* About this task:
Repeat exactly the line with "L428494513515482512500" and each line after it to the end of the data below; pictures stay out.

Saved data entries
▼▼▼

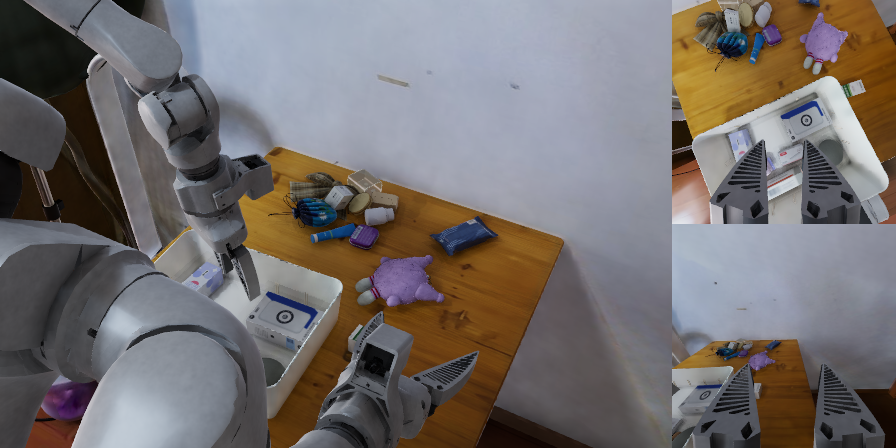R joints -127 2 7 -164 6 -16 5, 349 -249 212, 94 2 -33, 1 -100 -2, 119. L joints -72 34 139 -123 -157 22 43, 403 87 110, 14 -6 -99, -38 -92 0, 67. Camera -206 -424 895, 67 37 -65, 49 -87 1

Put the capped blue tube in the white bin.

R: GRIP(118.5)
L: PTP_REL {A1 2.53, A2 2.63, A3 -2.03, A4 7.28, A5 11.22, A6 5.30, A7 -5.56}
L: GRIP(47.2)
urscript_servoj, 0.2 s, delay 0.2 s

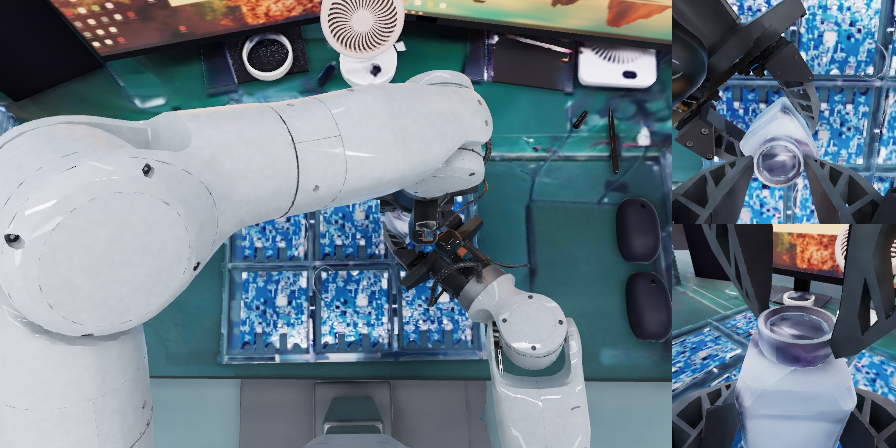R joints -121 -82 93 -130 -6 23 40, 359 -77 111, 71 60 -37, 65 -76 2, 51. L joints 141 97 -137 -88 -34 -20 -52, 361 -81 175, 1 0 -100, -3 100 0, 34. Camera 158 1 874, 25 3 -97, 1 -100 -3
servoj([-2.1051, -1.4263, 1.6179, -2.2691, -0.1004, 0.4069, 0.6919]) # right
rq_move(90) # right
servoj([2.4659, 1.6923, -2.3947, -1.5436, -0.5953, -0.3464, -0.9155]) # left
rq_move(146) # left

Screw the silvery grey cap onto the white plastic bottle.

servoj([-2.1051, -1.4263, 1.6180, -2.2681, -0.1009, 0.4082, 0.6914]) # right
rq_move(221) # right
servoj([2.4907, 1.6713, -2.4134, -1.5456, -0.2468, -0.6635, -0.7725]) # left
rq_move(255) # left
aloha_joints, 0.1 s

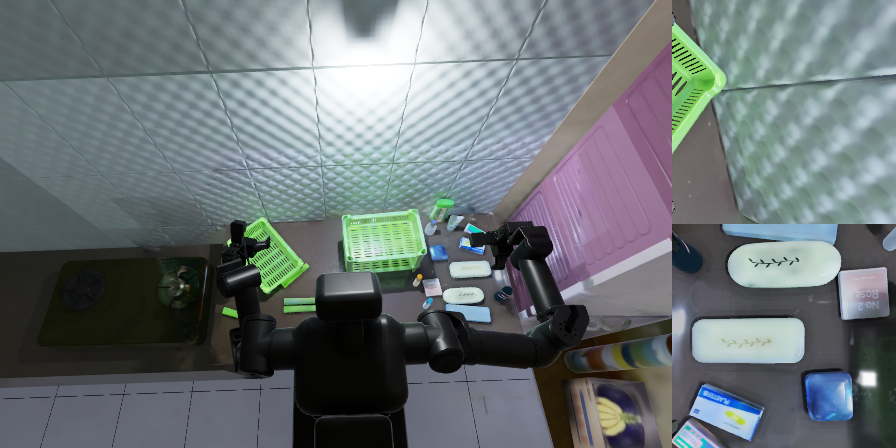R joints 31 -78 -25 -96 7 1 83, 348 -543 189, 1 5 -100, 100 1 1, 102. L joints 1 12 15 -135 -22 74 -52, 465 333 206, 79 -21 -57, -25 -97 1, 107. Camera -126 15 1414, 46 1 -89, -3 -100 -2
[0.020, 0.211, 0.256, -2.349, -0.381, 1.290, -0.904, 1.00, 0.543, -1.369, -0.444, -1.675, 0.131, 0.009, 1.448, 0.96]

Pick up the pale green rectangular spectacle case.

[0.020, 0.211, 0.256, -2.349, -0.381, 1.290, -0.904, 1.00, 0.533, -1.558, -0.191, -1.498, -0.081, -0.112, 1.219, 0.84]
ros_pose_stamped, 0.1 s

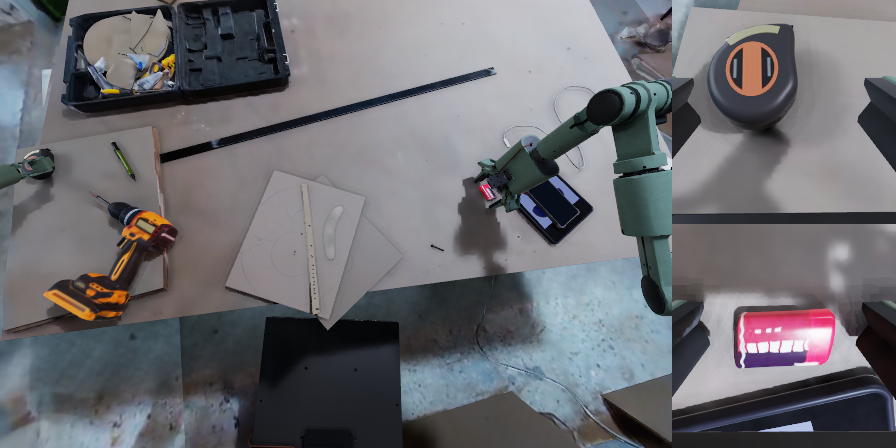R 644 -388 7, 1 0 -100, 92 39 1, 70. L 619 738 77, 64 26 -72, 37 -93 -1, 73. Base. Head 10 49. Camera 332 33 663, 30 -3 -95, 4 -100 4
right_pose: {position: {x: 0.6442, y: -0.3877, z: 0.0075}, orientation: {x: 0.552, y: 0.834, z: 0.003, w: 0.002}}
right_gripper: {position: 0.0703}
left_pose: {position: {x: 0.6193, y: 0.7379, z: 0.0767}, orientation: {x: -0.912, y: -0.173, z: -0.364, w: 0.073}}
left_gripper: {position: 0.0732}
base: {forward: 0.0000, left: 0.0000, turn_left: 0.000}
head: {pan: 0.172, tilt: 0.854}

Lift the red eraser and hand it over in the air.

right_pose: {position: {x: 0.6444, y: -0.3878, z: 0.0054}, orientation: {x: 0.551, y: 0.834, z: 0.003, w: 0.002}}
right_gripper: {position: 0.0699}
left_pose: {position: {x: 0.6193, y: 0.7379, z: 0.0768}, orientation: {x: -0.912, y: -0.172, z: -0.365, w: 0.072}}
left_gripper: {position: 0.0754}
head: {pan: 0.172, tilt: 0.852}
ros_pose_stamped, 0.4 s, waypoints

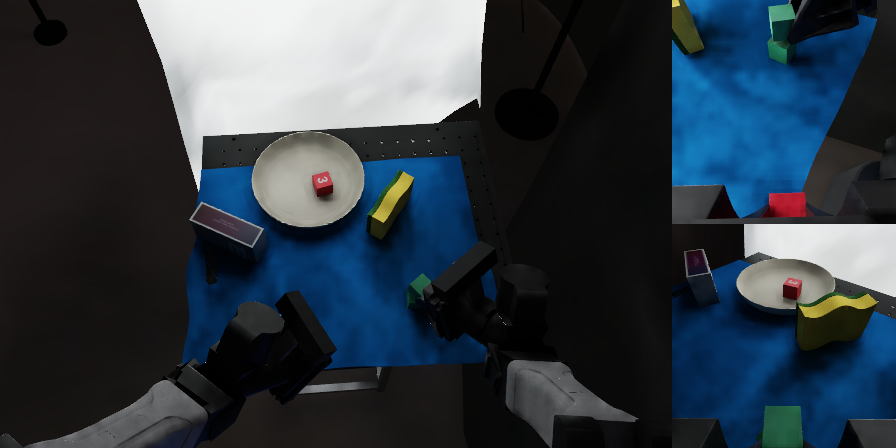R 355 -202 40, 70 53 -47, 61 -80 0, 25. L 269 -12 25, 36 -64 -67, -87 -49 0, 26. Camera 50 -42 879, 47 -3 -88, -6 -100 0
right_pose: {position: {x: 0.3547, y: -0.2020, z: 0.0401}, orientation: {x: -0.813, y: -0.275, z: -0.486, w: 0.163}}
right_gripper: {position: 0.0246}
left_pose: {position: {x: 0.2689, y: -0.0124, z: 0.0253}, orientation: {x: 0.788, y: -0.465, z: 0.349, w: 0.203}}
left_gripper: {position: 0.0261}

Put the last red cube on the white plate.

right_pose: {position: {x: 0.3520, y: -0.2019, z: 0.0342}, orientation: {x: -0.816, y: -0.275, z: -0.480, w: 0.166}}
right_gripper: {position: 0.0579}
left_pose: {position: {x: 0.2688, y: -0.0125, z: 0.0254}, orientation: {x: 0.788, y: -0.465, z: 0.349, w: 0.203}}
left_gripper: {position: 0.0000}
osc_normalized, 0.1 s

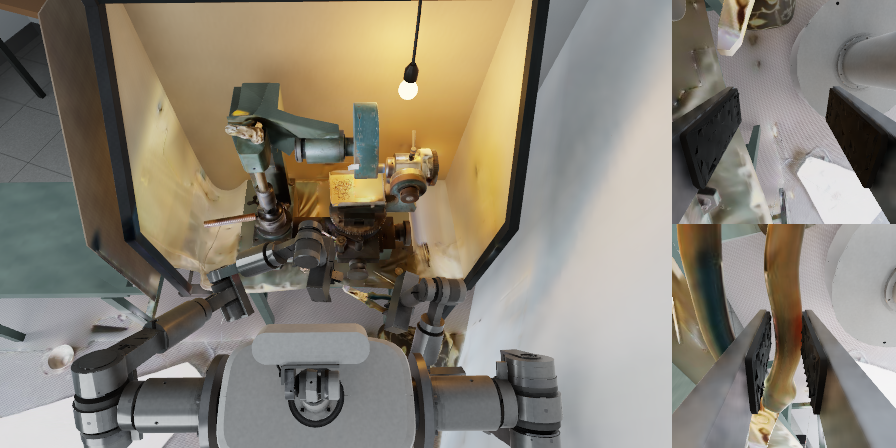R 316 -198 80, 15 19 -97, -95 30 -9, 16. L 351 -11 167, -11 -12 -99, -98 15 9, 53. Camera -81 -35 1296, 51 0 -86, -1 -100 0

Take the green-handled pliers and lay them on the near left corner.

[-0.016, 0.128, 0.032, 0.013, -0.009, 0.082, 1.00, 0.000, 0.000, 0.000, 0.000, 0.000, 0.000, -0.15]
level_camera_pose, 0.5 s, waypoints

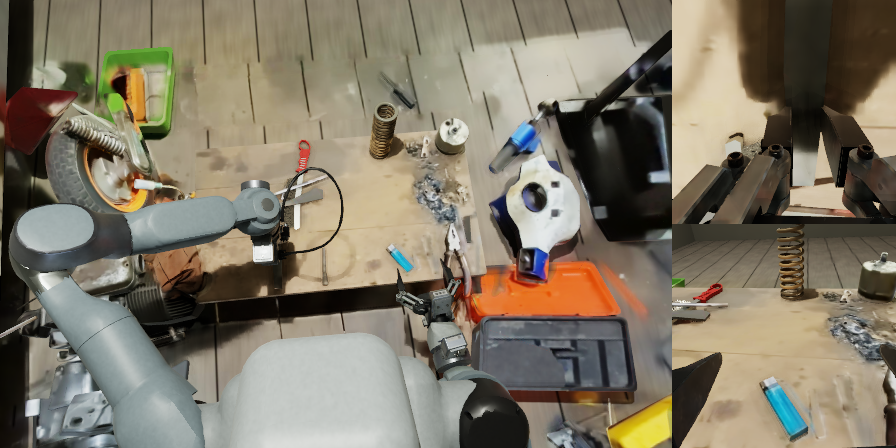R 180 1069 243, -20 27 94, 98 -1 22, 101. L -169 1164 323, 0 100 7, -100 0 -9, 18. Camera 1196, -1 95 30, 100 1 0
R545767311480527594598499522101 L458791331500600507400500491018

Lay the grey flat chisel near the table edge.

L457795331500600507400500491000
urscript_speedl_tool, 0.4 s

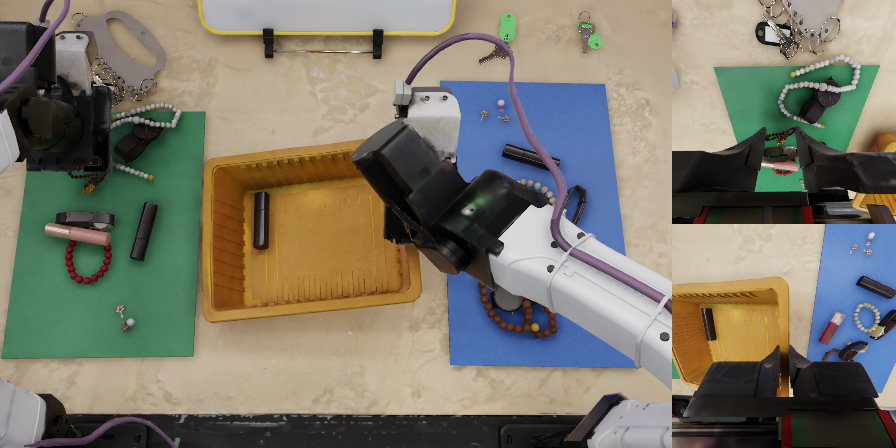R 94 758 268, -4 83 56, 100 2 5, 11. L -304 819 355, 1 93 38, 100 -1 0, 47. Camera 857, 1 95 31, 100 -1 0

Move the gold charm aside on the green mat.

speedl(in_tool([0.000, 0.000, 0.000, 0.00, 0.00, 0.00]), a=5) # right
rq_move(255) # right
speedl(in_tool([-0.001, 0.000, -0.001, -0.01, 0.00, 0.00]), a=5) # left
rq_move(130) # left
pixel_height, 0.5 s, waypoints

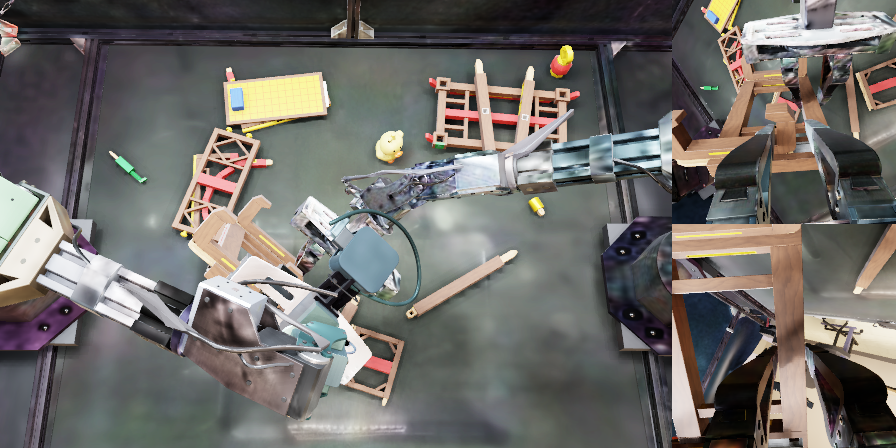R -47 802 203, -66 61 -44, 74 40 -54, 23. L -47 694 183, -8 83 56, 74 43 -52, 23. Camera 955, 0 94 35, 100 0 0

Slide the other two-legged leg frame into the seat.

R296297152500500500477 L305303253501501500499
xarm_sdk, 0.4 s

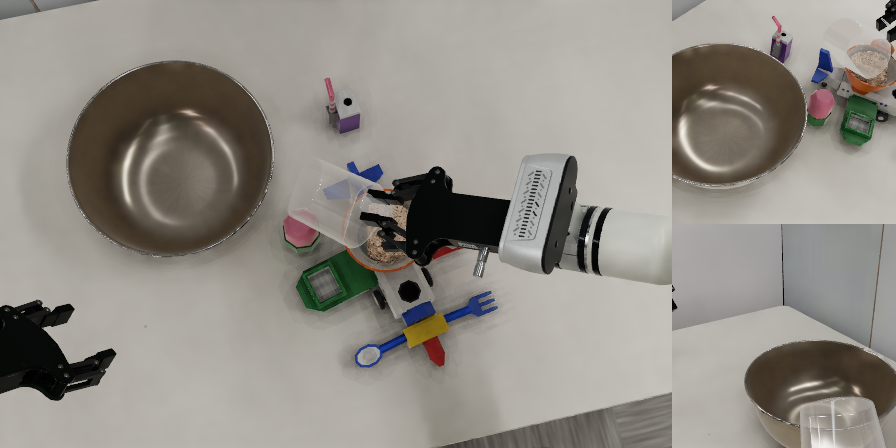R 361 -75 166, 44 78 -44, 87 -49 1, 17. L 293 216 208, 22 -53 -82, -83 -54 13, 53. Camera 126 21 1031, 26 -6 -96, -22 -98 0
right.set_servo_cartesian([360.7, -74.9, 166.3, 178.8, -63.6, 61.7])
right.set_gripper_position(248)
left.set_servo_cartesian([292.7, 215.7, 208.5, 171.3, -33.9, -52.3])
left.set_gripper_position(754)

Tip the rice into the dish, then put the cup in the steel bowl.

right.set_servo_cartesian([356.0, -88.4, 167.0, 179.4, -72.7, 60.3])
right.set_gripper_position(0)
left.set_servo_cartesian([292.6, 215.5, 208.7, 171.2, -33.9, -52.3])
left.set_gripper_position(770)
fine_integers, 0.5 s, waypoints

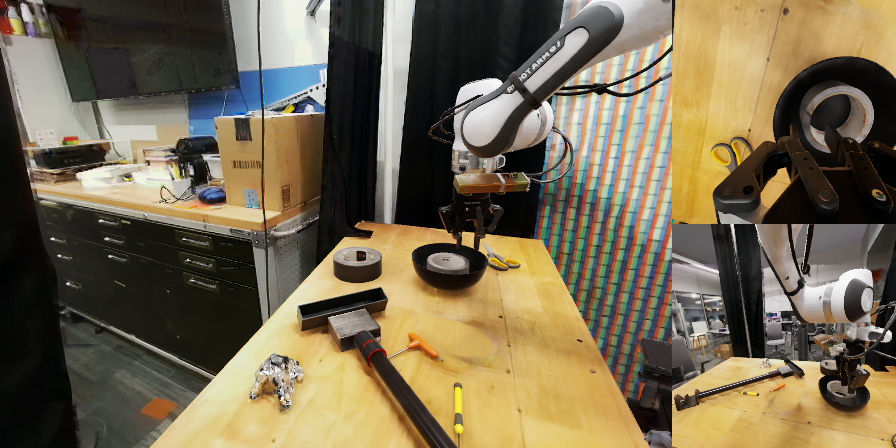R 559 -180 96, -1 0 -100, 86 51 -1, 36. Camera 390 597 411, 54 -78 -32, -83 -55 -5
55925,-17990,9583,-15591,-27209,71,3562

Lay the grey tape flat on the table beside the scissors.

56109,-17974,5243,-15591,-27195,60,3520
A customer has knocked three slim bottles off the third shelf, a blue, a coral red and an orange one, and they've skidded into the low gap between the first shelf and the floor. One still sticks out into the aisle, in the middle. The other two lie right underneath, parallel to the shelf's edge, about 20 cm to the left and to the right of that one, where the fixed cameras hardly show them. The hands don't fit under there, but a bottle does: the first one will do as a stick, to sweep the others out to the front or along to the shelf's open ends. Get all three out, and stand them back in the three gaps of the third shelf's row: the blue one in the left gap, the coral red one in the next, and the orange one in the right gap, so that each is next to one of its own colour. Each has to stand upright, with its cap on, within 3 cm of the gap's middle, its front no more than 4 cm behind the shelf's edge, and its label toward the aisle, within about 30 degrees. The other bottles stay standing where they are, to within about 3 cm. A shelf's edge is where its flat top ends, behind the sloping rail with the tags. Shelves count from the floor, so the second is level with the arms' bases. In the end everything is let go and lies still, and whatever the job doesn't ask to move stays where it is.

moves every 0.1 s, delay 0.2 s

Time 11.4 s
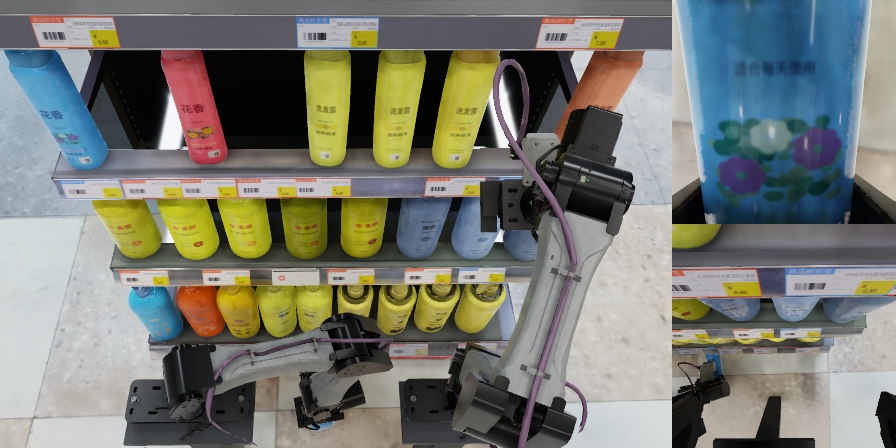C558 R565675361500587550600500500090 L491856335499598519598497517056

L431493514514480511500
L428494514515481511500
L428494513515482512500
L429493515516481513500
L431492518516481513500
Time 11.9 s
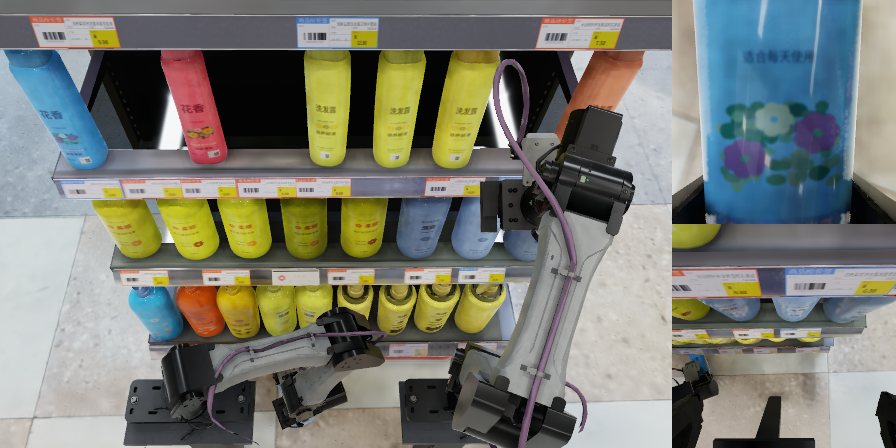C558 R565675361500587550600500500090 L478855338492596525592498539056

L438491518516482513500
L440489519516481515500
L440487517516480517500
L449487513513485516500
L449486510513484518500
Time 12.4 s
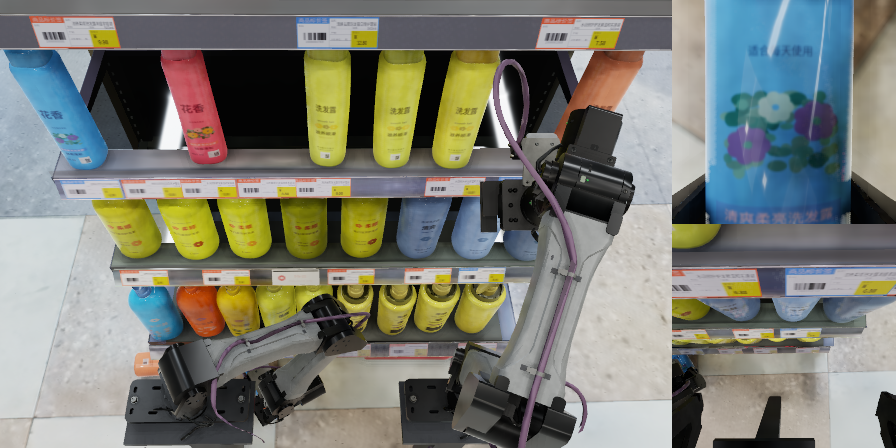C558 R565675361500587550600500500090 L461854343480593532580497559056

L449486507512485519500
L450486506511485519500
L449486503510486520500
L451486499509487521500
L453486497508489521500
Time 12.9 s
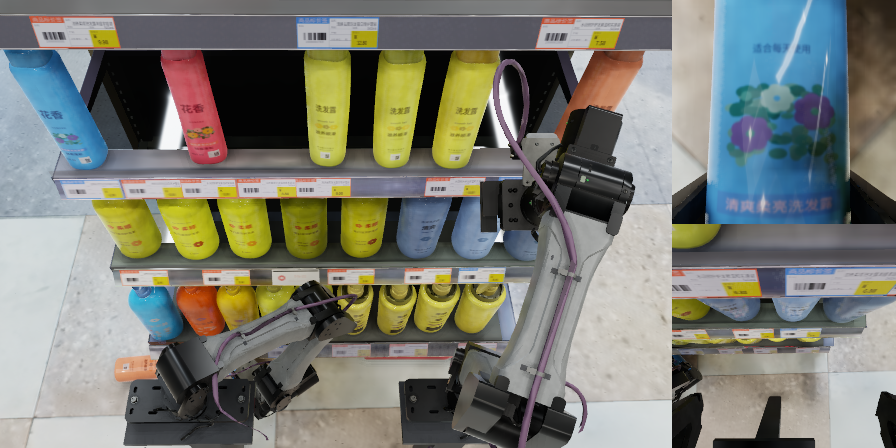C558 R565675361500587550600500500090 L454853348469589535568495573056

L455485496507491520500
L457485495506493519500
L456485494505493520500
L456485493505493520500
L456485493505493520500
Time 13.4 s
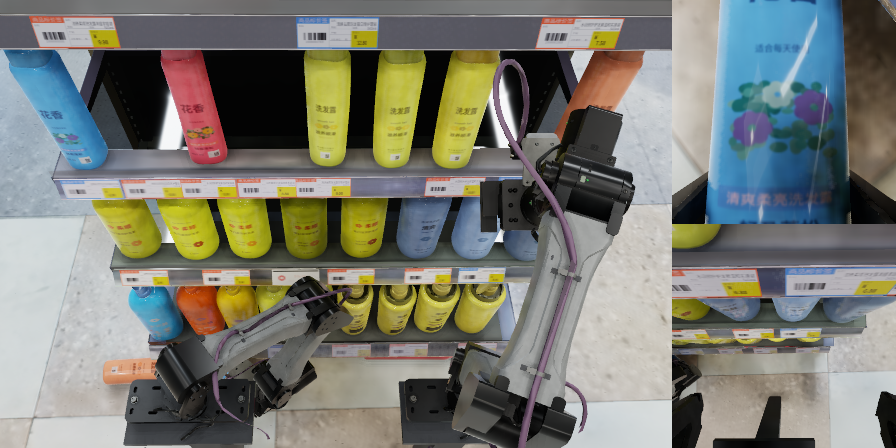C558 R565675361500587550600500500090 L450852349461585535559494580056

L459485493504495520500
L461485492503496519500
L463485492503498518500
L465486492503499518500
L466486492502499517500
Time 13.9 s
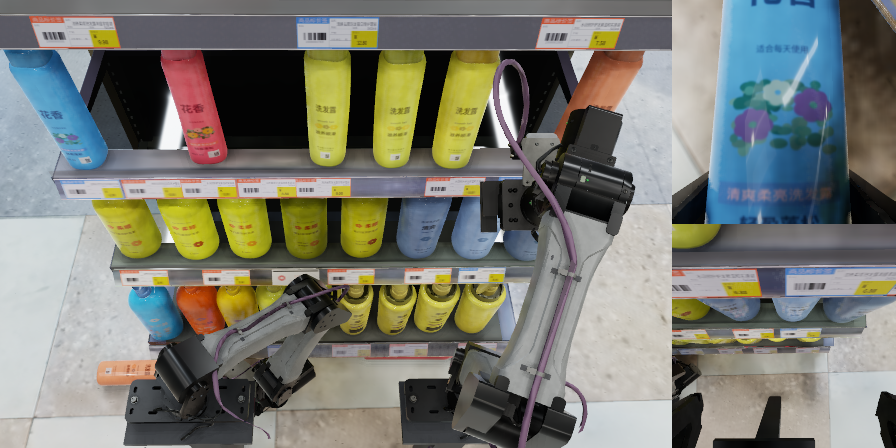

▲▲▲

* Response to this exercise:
L428494513515482512500
L429493515516481513500
L431492518516481513500
Time 11.9 s
C558 R565675361500587550600500500090 L478855338492596525592498539056

L438491518516482513500
L440489519516481515500
L440487517516480517500
L449487513513485516500
L449486510513484518500
Time 12.4 s
C558 R565675361500587550600500500090 L461854343480593532580497559056

L449486507512485519500
L450486506511485519500
L449486503510486520500
L451486499509487521500
L453486497508489521500
Time 12.9 s
C558 R565675361500587550600500500090 L454853348469589535568495573056

L455485496507491520500
L457485495506493519500
L456485494505493520500
L456485493505493520500
L456485493505493520500
Time 13.4 s
C558 R565675361500587550600500500090 L450852349461585535559494580056

L459485493504495520500
L461485492503496519500
L463485492503498518500
L465486492503499518500
L466486492502499517500
Time 13.9 s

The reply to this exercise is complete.